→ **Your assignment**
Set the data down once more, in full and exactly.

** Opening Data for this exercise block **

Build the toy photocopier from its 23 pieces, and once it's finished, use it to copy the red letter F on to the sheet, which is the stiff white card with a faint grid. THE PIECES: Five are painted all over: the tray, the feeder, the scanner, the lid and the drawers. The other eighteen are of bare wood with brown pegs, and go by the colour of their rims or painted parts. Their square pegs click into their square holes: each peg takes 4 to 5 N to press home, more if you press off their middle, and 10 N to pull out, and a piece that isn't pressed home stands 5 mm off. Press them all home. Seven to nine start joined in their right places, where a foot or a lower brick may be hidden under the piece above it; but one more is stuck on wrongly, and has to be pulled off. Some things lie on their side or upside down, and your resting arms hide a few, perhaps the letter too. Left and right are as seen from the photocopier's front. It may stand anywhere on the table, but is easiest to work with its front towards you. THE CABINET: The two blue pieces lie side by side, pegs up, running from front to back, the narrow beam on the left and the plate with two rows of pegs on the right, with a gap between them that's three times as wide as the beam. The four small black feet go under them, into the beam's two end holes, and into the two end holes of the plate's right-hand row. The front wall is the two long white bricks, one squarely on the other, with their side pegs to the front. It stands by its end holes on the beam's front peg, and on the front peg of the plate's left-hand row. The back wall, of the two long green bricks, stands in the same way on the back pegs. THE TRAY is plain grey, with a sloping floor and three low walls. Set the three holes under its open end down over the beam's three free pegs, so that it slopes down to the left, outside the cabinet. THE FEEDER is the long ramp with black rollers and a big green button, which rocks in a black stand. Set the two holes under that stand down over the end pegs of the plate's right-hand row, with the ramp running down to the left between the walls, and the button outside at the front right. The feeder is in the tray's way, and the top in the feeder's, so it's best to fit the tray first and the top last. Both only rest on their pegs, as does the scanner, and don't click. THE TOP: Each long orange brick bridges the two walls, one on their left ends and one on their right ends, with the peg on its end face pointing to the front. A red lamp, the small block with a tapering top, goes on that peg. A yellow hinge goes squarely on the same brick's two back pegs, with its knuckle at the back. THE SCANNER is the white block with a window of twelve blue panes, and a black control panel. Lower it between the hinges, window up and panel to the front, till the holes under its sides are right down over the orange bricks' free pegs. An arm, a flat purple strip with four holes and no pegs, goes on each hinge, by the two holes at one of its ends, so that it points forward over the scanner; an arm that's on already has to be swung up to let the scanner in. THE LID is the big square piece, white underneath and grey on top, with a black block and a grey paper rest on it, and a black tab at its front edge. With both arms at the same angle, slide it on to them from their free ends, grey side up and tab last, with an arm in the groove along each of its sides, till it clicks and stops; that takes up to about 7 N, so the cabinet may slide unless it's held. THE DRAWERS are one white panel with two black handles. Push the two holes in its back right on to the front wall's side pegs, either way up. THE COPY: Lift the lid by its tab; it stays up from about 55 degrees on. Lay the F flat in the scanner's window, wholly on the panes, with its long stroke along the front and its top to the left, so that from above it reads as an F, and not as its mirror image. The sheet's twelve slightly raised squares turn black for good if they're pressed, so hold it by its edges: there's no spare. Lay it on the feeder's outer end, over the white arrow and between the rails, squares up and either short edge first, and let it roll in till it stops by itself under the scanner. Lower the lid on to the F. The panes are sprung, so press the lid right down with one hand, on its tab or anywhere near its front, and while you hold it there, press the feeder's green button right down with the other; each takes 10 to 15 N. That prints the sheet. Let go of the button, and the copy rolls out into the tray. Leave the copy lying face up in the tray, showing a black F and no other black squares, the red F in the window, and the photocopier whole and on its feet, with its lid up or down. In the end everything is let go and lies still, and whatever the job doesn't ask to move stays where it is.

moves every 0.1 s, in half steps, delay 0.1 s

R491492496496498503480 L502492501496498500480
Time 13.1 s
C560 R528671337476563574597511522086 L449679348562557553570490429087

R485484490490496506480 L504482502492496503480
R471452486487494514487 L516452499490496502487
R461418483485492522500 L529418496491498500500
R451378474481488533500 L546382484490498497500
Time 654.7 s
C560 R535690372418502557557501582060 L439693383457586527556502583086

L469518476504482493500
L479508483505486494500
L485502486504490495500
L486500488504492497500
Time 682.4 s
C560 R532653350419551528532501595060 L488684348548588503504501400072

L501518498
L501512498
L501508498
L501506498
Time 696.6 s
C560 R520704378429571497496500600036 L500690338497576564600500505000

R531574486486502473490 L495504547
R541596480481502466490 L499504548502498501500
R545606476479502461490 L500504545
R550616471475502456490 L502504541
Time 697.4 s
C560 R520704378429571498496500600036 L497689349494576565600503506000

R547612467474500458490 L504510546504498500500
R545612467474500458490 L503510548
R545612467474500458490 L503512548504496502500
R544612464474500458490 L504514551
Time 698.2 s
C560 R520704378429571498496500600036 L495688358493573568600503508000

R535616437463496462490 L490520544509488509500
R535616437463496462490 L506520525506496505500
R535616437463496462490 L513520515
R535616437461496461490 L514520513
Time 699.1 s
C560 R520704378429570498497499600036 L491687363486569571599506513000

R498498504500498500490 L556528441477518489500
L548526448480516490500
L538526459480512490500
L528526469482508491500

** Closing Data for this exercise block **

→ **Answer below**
Build the toy photocopier from its 23 pieces, and once it's finished, use it to copy the red letter F on to the sheet, which is the stiff white card with a faint grid. THE PIECES: Five are painted all over: the tray, the feeder, the scanner, the lid and the drawers. The other eighteen are of bare wood with brown pegs, and go by the colour of their rims or painted parts. Their square pegs click into their square holes: each peg takes 4 to 5 N to press home, more if you press off their middle, and 10 N to pull out, and a piece that isn't pressed home stands 5 mm off. Press them all home. Seven to nine start joined in their right places, where a foot or a lower brick may be hidden under the piece above it; but one more is stuck on wrongly, and has to be pulled off. Some things lie on their side or upside down, and your resting arms hide a few, perhaps the letter too. Left and right are as seen from the photocopier's front. It may stand anywhere on the table, but is easiest to work with its front towards you. THE CABINET: The two blue pieces lie side by side, pegs up, running from front to back, the narrow beam on the left and the plate with two rows of pegs on the right, with a gap between them that's three times as wide as the beam. The four small black feet go under them, into the beam's two end holes, and into the two end holes of the plate's right-hand row. The front wall is the two long white bricks, one squarely on the other, with their side pegs to the front. It stands by its end holes on the beam's front peg, and on the front peg of the plate's left-hand row. The back wall, of the two long green bricks, stands in the same way on the back pegs. THE TRAY is plain grey, with a sloping floor and three low walls. Set the three holes under its open end down over the beam's three free pegs, so that it slopes down to the left, outside the cabinet. THE FEEDER is the long ramp with black rollers and a big green button, which rocks in a black stand. Set the two holes under that stand down over the end pegs of the plate's right-hand row, with the ramp running down to the left between the walls, and the button outside at the front right. The feeder is in the tray's way, and the top in the feeder's, so it's best to fit the tray first and the top last. Both only rest on their pegs, as does the scanner, and don't click. THE TOP: Each long orange brick bridges the two walls, one on their left ends and one on their right ends, with the peg on its end face pointing to the front. A red lamp, the small block with a tapering top, goes on that peg. A yellow hinge goes squarely on the same brick's two back pegs, with its knuckle at the back. THE SCANNER is the white block with a window of twelve blue panes, and a black control panel. Lower it between the hinges, window up and panel to the front, till the holes under its sides are right down over the orange bricks' free pegs. An arm, a flat purple strip with four holes and no pegs, goes on each hinge, by the two holes at one of its ends, so that it points forward over the scanner; an arm that's on already has to be swung up to let the scanner in. THE LID is the big square piece, white underneath and grey on top, with a black block and a grey paper rest on it, and a black tab at its front edge. With both arms at the same angle, slide it on to them from their free ends, grey side up and tab last, with an arm in the groove along each of its sides, till it clicks and stops; that takes up to about 7 N, so the cabinet may slide unless it's held. THE DRAWERS are one white panel with two black handles. Push the two holes in its back right on to the front wall's side pegs, either way up. THE COPY: Lift the lid by its tab; it stays up from about 55 degrees on. Lay the F flat in the scanner's window, wholly on the panes, with its long stroke along the front and its top to the left, so that from above it reads as an F, and not as its mirror image. The sheet's twelve slightly raised squares turn black for good if they're pressed, so hold it by its edges: there's no spare. Lay it on the feeder's outer end, over the white arrow and between the rails, squares up and either short edge first, and let it roll in till it stops by itself under the scanner. Lower the lid on to the F. The panes are sprung, so press the lid right down with one hand, on its tab or anywhere near its front, and while you hold it there, press the feeder's green button right down with the other; each takes 10 to 15 N. That prints the sheet. Let go of the button, and the copy rolls out into the tray. Leave the copy lying face up in the tray, showing a black F and no other black squares, the red F in the window, and the photocopier whole and on its feet, with its lid up or down. In the end everything is let go and lies still, and whatever the job doesn't ask to move stays where it is.

moves every 0.1 s, in half steps, delay 0.1 s

R491492496496498503480 L502492501496498500480
Time 13.1 s
C560 R528671337476563574597511522086 L449679348562557553570490429087

R485484490490496506480 L504482502492496503480
R471452486487494514487 L516452499490496502487
R461418483485492522500 L529418496491498500500
R451378474481488533500 L546382484490498497500
Time 654.7 s
C560 R535690372418502557557501582060 L439693383457586527556502583086

L469518476504482493500
L479508483505486494500
L485502486504490495500
L486500488504492497500
Time 682.4 s
C560 R532653350419551528532501595060 L488684348548588503504501400072

L501518498
L501512498
L501508498
L501506498
Time 696.6 s
C560 R520704378429571497496500600036 L500690338497576564600500505000

R531574486486502473490 L495504547
R541596480481502466490 L499504548502498501500
R545606476479502461490 L500504545
R550616471475502456490 L502504541
Time 697.4 s
C560 R520704378429571498496500600036 L497689349494576565600503506000

R547612467474500458490 L504510546504498500500
R545612467474500458490 L503510548
R545612467474500458490 L503512548504496502500
R544612464474500458490 L504514551
Time 698.2 s
C560 R520704378429571498496500600036 L495688358493573568600503508000

R535616437463496462490 L490520544509488509500
R535616437463496462490 L506520525506496505500
R535616437463496462490 L513520515
R535616437461496461490 L514520513
Time 699.1 s
C560 R520704378429570498497499600036 L491687363486569571599506513000

R498498504500498500490 L556528441477518489500
L548526448480516490500
L538526459480512490500
L528526469482508491500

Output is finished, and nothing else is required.